There she was. Ricocheting right back at him. And he laughed again, shook his head at his helpless reaction.

They were in a demolished multimillion-dollar helicopter in what might as well be another planet for all the area’s desolation. He was going to brave the desert’s mercilessness in his weakened condition to ensure her safety. She seemed to wish him and his whole family erased from the face of the earth.

And yet, he had never enjoyed anything as much, never looked forward to anything more.

But though he did, and had said they’d focus on their current predicament, he couldn’t forget the beef she had with his family. An unjustly imprisoned sibling was the stuff of undying grudges. This was worse than anything he’d imagined. He’d thought he’d be bargaining with a news bounty hunter or an intel black marketer. But he couldn’t have imagined this. Imagined her. What she was, how she affected him, what she had against his family.

Even the response he wrenched from her was one more strike against him.

Not that he’d let this, or anything, stand in his way.

He wanted her to give him everything. The info. And herself.

He always got what he wanted.

And he’d never known he could want like this.

Everything she knew, felt, was, had to be his. Would be his.

He cocked his head and her gaze slid unwilling admiration and sensuality over the hair that fell to his shoulder.

Pleasure revved inside his chest. “Now we’re squared on that, how about shelving your enmity until we survive this?”

“You’re only playing nice because you need me. Primary closure of a wound of that caliber is in four to ten days.”

He knew that. He also knew she needed to provoke him to keep her spirits up. He let her. “And you need me. You won’t find any passersby here to hitch a ride with to the nearest oasis. So how about you be nice to me?”

Her eyes stormed through vexation, futility and resignation before she harrumphed. “Okay, okay. I concede the need is mutual.”

“It is. In every way. Even if you’re too mad right now to concede that.”

She blasted him with a glare of frustration. He only grinned and dueted her exasperated, “Oh, shut up.”

Six

No one could know how absolutely majestic and humbling night could be until they’d been in the desert at night.

Problem was, it was also downright petrifying and alien.
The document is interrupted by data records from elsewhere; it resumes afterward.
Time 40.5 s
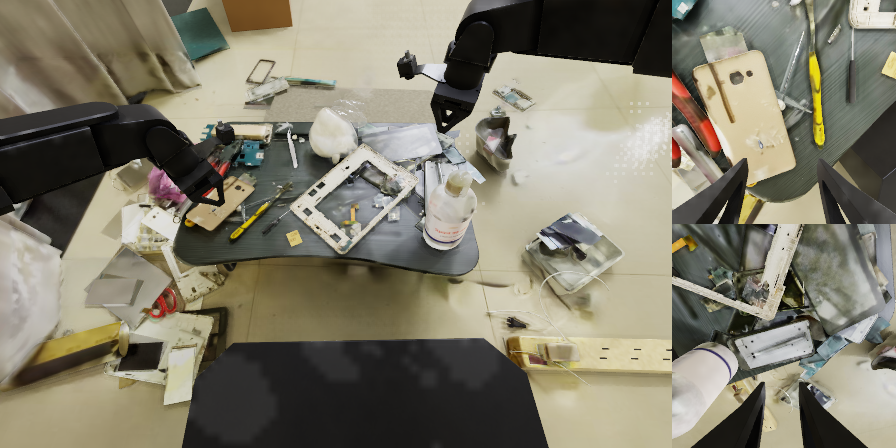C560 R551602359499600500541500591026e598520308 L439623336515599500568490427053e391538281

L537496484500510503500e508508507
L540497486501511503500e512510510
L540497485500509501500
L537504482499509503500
Talia had known they were in the middle of nowhere. But before she got out of the helicopter, that had only been a concept, a figure of speech. Now it was reality. One that impacted her every sense and inundated her every perception. As she at last had the chance to appreciate.

And what a vantage she had to appreciate it from.
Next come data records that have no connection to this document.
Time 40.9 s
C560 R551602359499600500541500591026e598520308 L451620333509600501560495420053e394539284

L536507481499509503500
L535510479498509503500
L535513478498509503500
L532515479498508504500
Harres had crash-landed them about five dozen feet from the top of one of those thousand-foot dunes he’d spoken of. From this spot she had an almost unlimited view of the tempestuous oceans of sand that seemed to simmer with their own arcane energy, emit their own indefinable color and eerie illumination. At the edge of her vision, they pushed in a scalpel-sharp demarcation against a dome of deepest eternity scattered with stars, the unblinking shrapnel of the big boom. Under their omnidirectional light, each steep undulation created occult shadows that seemed to metamorphose into shapes, entities. Some seemed to look back at her, some seemed to beckon, some to crawl closer. It made her realize how Middle Eastern fables had come to such vivid and sometimes macabre life. She certainly felt as if a genie or worse would materialize at any time.

Then again, she’d already met her genie.

Right now, he was taking apart the mangled rear of the helicopter to get to the gear and supplies they’d need before they set off on their oasis-bound trek.

She shuddered again, this time complete with chattering teeth, as much from expanding awe and descending dread as from marrow-chilling cold aided by a formidable windchill factor.

Though he was making a racket cutting the twisted metal with shears he’d retrieved from the cockpit, and the wind had risen again, eddying laments around them, it seemed he’d heard her.

He straightened with a groan that reminded her of his injury, made her wonder again how he ignored it, functioned—and so efficiently—with only the help of a painkiller shot.